REPUBLIKA.CO.ID, JAKARTA -- FITRA menganggap, setelah proses operasi tangkap tangan (OTT) oleh Badan Pemeriksa Keuangan (BPK) terhadap Irjen Kemendes, langkah yang harus dilakukan adalah perlunya bersih-bersih kementerian itu. Sebab, penunjukan Plt Irjen belum menjamin adanya perbaikan di internal kementrian itu.
Sekjen FITRA, Yenny Sucipto menyatakan setidaknya ada tiga alasan perlunya audit ulang. Pertama, dua kali berturut-turut Kemendes PDTT mendapat predikat WDP (Wajar dengan pengecualian). Kedua, indikasi kuat kementerian baru tersebut buruk dalam tata kelola anggaran dan birokrasi. Terutama terkait pengadaan dan belanja perjalanan dinas.
Ketiga, kementerian desa menjadi contoh perintahan desa dengan dana desa 40 triliun tahun ini. Padahal, WDP Kemendes PDTT tahun 2015 karena Rp 378,46 miliar utang kepada pihak ketiga bermasalah, dokumen tidak tersedia.
Selain itu, Aset Barang Milik Negara (BMN) sebesar Rp 2,54 triliun, dari nilai tersebut tidak didukung dengan rincian sehingga tidak dapat ditelisuri keberadaanya.

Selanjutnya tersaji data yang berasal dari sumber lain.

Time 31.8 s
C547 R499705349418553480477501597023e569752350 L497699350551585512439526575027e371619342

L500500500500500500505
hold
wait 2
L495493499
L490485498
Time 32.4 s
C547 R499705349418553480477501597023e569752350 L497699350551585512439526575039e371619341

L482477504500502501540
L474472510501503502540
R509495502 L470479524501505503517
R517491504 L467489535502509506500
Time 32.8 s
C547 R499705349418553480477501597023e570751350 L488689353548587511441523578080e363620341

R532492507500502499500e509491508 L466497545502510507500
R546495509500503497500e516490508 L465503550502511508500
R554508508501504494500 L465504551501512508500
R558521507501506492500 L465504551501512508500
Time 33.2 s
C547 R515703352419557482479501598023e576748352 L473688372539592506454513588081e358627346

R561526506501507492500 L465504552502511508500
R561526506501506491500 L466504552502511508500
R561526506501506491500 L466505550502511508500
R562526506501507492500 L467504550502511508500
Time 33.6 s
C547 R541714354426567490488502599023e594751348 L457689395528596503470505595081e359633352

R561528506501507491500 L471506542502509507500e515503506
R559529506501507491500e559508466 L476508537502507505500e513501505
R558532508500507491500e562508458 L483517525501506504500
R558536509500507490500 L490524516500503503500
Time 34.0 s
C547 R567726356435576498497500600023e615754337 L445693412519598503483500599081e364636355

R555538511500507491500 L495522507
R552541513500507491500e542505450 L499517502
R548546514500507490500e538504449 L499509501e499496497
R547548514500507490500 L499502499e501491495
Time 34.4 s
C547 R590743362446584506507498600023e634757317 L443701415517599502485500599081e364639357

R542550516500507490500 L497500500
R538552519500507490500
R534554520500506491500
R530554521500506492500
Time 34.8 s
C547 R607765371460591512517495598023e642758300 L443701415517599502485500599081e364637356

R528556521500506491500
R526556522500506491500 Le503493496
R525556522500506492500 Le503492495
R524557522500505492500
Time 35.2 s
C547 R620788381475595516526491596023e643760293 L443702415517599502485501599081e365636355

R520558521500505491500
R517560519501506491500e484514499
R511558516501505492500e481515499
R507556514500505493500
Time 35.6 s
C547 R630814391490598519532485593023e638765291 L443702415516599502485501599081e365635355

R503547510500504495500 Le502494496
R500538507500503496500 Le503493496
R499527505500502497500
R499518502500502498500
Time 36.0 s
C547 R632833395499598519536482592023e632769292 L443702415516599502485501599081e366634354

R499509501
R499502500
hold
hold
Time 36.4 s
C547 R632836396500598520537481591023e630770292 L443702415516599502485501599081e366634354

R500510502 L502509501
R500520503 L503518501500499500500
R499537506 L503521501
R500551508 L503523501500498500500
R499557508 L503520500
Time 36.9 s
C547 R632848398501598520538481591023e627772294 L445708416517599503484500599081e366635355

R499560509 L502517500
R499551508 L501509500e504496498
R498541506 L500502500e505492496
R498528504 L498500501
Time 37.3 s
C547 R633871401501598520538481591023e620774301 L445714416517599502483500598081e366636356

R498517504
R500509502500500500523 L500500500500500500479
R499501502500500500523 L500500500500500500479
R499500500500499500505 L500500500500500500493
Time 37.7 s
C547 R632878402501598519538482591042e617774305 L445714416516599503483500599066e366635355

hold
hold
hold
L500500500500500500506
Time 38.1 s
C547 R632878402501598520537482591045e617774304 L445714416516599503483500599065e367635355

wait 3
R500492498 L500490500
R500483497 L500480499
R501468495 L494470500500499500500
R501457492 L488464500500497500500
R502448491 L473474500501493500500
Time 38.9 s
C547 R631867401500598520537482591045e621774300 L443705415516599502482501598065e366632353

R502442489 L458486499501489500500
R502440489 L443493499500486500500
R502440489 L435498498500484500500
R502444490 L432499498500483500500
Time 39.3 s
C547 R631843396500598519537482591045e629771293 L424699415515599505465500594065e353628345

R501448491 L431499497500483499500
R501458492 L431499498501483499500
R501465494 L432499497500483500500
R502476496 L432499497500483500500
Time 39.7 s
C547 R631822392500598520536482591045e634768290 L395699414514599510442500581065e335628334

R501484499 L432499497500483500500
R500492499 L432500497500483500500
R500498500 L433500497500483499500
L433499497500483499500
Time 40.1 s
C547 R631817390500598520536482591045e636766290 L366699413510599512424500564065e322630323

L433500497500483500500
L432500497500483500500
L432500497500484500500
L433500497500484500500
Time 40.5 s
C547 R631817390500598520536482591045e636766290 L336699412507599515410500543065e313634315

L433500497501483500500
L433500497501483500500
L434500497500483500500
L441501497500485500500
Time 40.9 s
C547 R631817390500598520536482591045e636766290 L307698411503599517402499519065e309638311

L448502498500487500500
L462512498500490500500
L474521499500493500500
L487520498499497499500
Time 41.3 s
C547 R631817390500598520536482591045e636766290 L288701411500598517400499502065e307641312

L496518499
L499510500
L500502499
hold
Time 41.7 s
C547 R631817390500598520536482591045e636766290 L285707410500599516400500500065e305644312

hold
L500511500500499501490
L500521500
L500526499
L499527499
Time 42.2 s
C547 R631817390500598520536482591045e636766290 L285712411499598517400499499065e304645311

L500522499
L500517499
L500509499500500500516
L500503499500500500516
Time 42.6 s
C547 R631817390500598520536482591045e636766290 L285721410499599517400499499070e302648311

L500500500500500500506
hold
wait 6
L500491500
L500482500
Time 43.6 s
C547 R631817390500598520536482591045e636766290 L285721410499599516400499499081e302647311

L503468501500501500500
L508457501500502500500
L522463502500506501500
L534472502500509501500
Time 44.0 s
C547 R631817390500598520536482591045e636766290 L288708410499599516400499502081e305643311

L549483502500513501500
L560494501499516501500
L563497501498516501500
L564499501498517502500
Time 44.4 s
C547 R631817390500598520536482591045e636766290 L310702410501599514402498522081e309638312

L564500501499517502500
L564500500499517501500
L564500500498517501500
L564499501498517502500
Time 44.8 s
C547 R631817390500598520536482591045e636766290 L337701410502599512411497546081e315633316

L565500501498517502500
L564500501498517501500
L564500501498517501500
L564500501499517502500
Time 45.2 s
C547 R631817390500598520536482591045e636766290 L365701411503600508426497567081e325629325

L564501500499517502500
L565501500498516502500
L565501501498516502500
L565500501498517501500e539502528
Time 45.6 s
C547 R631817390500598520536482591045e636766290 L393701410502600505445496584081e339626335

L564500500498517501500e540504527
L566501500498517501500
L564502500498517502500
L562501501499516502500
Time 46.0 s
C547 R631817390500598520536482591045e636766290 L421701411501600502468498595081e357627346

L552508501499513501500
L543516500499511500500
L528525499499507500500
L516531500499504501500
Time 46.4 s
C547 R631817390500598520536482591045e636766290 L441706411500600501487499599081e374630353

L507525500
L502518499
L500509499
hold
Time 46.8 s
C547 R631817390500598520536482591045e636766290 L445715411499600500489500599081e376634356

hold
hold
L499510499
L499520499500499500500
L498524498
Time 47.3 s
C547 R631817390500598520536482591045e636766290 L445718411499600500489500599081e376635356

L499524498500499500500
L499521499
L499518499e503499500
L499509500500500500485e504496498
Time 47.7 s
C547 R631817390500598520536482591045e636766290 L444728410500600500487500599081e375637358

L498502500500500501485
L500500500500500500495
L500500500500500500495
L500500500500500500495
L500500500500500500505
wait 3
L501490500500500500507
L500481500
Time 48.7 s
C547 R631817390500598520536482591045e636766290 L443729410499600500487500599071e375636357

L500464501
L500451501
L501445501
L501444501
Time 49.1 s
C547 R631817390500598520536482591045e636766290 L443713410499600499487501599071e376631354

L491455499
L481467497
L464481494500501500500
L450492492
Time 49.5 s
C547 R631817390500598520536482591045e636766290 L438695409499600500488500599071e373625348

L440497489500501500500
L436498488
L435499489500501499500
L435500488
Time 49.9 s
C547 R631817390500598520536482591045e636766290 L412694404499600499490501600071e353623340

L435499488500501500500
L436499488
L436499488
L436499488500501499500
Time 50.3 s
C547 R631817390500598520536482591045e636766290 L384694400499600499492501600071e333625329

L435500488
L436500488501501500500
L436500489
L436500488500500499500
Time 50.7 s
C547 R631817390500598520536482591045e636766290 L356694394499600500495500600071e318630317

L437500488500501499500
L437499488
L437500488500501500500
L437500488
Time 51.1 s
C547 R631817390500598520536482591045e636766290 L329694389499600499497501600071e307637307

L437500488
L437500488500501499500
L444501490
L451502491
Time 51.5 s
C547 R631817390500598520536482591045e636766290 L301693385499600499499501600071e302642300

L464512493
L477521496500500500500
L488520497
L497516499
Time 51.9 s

Lalu Akumulasi aset tanah, peralatan dan barang pengadaan senilai Rp 2,55 triliun tidak didukung rincian dan tidak diketahui keberadaanya.
Terakhir, saldo persediaan barang senilai Rp 3,32 triliun tidak terinventarisasi dengan baik. Tidak terdapat bukti yang cukup. Audit ulang ini harus dilakukan dengan catatan dilakukan oleh auditor yang berintegritas, dan berkolaborasi dengan pihak lain, misalnya akuntan publik atau penyelidik/penyidik KPK yang berlatar belakang auditor.
"Sebelum dilakukan audit perlu terlebih dahulu di eksaminasi publik laporan WTP yang terindikasi beli tersebut. Agar publik tahu, bagaimana metodologi, sampling hingga pengambilan kesimpulan. Sehingga terjawab kenapa kok bisa WTP, sampling mana yang tidak audit padahal bermasalah. Dan apakah tindaklanjut dari laporan WDP sebelumnya sudah ditindaklanjuti," ujarnya, Selasa (30/5).
Catatan FITRA, dari tahun 2014-2015 terdapat 11 Temuan BPK, terdapat 36 rekomendasi, sementara 17 di antara rekomendasi hingga saat ini belum ditindaklannjuti. “Ini jelas membebani tata kelola dan menjadi catatan audit. Dari temuan temuan diatas, indikasi korupsi kemungkinan cukup banyak karena tidak dapat ditindaklanjuti setelah audit,” pungkas Yenny.